Uncertainty has increased not only in Europe, but even worldwide. Does it affect the bank's performance, increase risks?

The slow decline of stock markets, the increase in refinancing rates by national central banks, which makes credit more expensive - both existing and prospective - are also having an impact on many segments, including banking. Of course, the most common prediction is that the number of borrowers who will be unable to pay their lender will increase, but there is hardly any discussion of the other aspect, namely that in the 14 years that the European Central Bank has kept rates negative, banks have built up large liquidity buffers. In Latvia, it amounts to more than €6.5 billion, and banks still had to pay a fee (0.5% of the amount) to the Bank of Latvia for storing this money.  If the European Central Bank sets a positive rate, banks will no longer have to pay extra to store money, making them more profitable.

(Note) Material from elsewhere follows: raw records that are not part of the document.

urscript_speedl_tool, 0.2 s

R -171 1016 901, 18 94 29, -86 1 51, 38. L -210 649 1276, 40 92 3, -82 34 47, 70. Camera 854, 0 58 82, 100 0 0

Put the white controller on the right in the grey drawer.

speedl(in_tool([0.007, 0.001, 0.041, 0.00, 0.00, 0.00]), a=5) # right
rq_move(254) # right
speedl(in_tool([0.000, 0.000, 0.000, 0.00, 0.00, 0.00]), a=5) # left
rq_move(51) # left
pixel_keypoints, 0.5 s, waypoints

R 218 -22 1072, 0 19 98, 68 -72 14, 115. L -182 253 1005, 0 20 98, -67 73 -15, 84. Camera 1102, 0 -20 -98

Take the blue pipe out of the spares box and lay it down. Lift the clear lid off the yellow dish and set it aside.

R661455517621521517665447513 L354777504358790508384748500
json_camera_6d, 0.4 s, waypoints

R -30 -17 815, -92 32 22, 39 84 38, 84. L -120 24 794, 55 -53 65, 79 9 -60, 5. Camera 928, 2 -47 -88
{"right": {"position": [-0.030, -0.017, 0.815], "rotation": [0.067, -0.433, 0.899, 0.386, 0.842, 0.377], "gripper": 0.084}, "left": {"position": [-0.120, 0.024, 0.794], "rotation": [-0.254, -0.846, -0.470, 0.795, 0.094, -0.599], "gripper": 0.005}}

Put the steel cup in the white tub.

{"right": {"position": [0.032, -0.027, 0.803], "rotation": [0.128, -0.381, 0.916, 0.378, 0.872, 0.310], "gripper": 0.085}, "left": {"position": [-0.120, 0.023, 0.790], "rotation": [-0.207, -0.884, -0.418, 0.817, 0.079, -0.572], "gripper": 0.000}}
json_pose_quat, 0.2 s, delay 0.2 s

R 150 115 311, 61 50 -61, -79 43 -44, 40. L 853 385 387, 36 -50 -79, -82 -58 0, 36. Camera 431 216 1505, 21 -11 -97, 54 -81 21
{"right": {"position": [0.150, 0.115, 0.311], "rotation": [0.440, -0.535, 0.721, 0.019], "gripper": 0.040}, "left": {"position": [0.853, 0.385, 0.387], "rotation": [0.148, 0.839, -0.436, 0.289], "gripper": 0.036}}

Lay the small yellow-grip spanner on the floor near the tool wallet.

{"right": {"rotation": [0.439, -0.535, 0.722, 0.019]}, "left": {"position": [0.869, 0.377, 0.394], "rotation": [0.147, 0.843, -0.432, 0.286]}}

Private investors can allocate their money to the stock market, where bonds of all countries are traded at a positive interest rate. In a sense, the banking sector has been in a kind of stalemate for the last 14 years, as the state tried to stimulate economic growth by printing huge amounts of money. So in the current circumstances, I don’t see how the European Central Bank could stop inflation. 

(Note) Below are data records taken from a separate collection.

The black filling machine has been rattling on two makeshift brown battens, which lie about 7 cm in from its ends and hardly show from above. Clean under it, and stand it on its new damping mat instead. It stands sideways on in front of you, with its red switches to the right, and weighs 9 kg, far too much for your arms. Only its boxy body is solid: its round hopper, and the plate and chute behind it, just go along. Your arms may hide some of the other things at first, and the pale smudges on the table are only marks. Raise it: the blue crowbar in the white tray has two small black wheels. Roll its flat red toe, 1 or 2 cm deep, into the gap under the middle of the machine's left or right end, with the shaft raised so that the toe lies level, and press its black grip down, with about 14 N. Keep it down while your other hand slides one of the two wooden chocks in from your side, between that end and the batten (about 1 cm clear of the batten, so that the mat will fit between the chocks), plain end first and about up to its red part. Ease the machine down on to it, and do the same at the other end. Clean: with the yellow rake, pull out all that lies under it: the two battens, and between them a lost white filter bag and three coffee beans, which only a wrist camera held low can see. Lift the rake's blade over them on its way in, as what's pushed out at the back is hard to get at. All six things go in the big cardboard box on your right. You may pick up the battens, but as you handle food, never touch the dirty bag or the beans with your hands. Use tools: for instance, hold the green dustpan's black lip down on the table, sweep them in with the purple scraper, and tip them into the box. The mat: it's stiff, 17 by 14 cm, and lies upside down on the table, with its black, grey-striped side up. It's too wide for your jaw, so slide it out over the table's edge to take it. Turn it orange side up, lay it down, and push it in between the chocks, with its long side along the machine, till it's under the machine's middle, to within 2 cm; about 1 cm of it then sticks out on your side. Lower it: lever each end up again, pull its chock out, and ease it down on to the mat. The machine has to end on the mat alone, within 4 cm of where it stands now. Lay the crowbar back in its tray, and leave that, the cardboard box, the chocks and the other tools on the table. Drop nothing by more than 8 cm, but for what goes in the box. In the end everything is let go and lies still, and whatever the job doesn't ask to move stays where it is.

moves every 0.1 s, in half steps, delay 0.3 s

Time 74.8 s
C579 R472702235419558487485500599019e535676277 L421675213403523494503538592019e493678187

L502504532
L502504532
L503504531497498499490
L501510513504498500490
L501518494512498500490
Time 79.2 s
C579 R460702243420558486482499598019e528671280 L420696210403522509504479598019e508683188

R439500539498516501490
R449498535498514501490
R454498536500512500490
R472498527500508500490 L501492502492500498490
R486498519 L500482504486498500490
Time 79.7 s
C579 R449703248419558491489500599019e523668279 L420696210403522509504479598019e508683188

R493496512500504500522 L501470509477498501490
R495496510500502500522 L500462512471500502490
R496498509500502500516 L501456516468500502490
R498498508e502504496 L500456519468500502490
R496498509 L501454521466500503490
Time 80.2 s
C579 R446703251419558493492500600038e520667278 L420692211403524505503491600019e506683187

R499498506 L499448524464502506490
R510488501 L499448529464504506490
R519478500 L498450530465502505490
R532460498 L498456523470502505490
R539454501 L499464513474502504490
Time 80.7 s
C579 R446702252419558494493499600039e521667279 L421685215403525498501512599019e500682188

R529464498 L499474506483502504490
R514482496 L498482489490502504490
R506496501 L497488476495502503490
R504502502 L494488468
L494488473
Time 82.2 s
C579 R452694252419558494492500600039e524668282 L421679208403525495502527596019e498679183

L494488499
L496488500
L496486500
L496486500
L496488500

The pandemic crisis is unlike any in the past, as producers emerged from it with higher profits than before. Producers in many sectors have achieved the highest historic profit margins. Of course, this result is partly due to the fact that raw materials were bought at the old - pre-crisis - prices, while goods were sold already at the additional crisis-era markup. Only time will tell whether these profit figures will remain at the same level. However, producers have generally adapted well to the new circumstances by balancing their income with their costs and there is therefore no reason to believe that the new situation would put producers in any sector in limbo.  Entrepreneurs always adapt to the situation, no matter how bad, and find ways not only to survive but even to thrive in such situations.

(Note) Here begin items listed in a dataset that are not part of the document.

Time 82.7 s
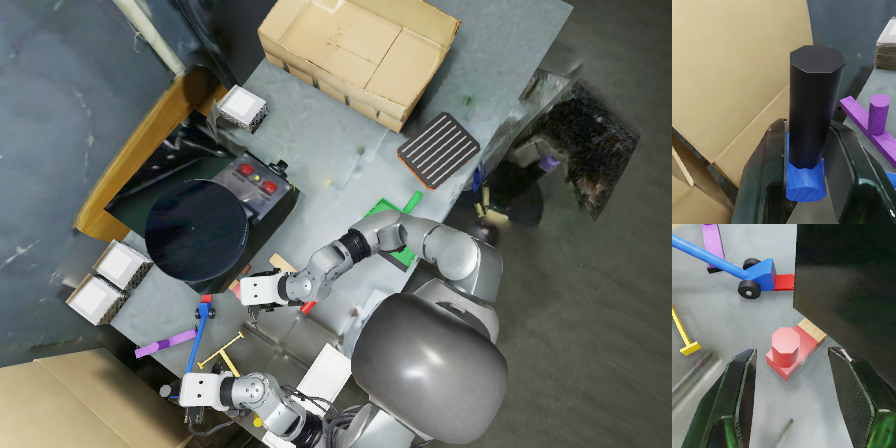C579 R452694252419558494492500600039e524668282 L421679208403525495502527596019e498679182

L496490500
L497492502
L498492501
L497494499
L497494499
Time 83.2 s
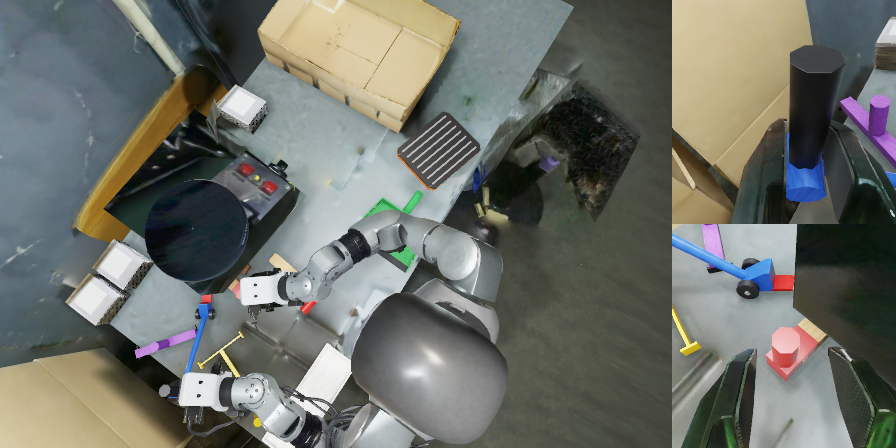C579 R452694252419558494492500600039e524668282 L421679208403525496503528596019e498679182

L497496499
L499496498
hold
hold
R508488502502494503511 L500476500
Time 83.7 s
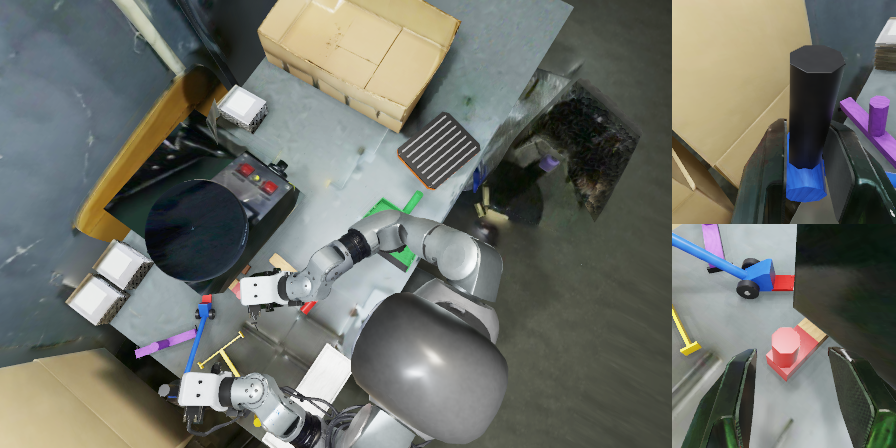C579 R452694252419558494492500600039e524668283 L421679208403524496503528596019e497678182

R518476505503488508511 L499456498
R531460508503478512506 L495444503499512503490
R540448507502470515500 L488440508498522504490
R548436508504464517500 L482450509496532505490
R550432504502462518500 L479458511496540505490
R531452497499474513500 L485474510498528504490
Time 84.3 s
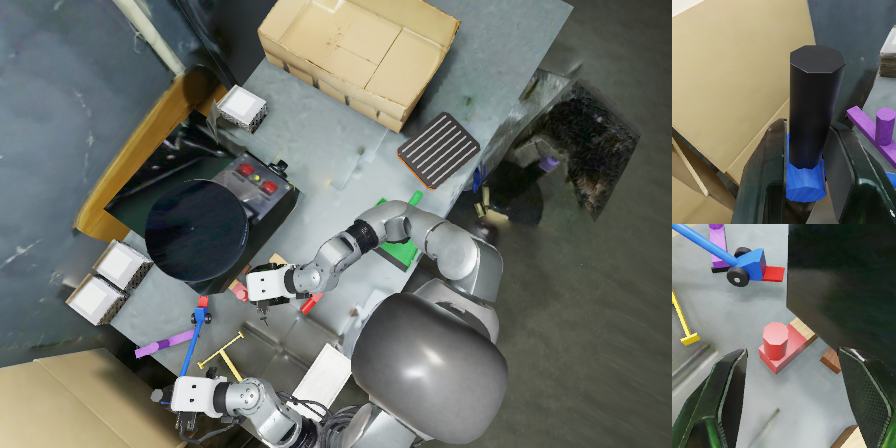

Yes, energy-intensive companies, which rely heavily on energy for their costs, are in a different situation, because they cannot buy energy in advance - they can reserve it for the next year - so they may also be forced to run at a loss for a while, stop producing a product or even shut down a factory for a while. None of the choices are very good. Some producers will certainly change their outlets or sourcing markets, in particular those on the Russian and Belarusian markets. It should be noted that even with some small flows of goods to and from Russia and Belarus, the large Latvian banks have refused to process such transactions because the verification of transactions is manual, it is impossible to set up automated verification systems to process every payment, and it is therefore expensive and time-consuming. Small banks, on the other hand, try to service such transactions to the best of their abilities, but the resources spent on reviewing them are more expensive than the potential fee, plus the risk that something is found to be different from the documents, which could jeopardise the bank's future operations, so more and more are refusing to service such transactions. As a result, some companies that worked relatively closely with Eastern countries are now out of the market or are looking to do business with other EU banks.